Ce plan devrait perturber tout un écosystème économique centré autour de l’élevage. "Le risque de réduire la production nationale est d’augmenter les importations pour continuer à faire tourner ces infrastructures ", note Alessandra Kirsch, directrice des études du think-tank Agriculture Stratégies, citée par le quotidien français "Les Echos".

Blocus et rayons vides

Depuis un mois, les agriculteurs manifestent leur opposition en manifestant et en bloquant régulièrement les grands axes de circulation. Selon eux, le plan menace carrément leurs moyens de subsistance. Lundi, les exploitants fermiers, soutenus par les pêcheurs, ont enclenché de nouveaux blocages. Ces blocages ont particulièrement concerné les centres de distribution des supermarchés où de nombreux rayons de produits frais et de fruits et légumes se sont retrouvés vides mardi.

L’interprofession de la grande distribution évalue les pertes à "des dizaines de millions d’euros". La chaîne de supermarchés Coop estime quant à elle, avoir subi un préjudice de "plusieurs millions d’euros" à cause de ces blocus.

La plupart des barrages ont été levés mercredi mais la radicalité d’action de certains agriculteurs a forcé LTO à se désolidariser publiquement des fauteurs de troubles. Mais le mécontentement ne semble pas s’apaiser.

Le plan du gouvernement néerlandais pourrait préfigurer des réformes similaires – et des protestations – dans d’autres nations européennes dont les secteurs agricoles rejettent également dans l’environnement de grandes quantités de polluants.

Les agriculteurs comme les gilets jaunes

" Les manifestations contre le plan azote s’inscrivent dans la même idée de décalage entre le peuple et les élites", suggère Michel Maffesoli, sociologue et professeur émérite à La Sorbonne dans les colonnes du "Figaro", au risque d’un "mécanisme de saturation, observé notamment pendant le mouvement des gilets jaunes. Au bout d’un moment, ce genre de processus peut devenir violent", alerte le sociologue.

Pour lui, ces mouvements ont la même cause : "C’est la manifestation du désaccord contre une élite démocratique qui impose des règles de manière abstraite, sans concertation aucune. Ici, ce sont les normes européennes imposées de manière verticale", au service d’une "écologie politique", qui sont remises en cause. "Pendant des décennies, on a adopté aux Pays-Bas un modèle d’agriculture technologique et, subitement, on veut revenir à une agriculture artisanale".
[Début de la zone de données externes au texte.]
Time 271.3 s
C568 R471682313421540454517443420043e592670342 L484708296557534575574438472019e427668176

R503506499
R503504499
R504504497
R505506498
Le plan du gouvernement néerlandais pourrait préfigurer des réformes similaires – et des protestations – dans d’autres nations européennes dont les secteurs agricoles rejettent également dans l’environnement de grandes quantités de polluants. La Belgique, et en particulier la Flandre, est le troisième pays qui rejette le plus d'azote en Europe.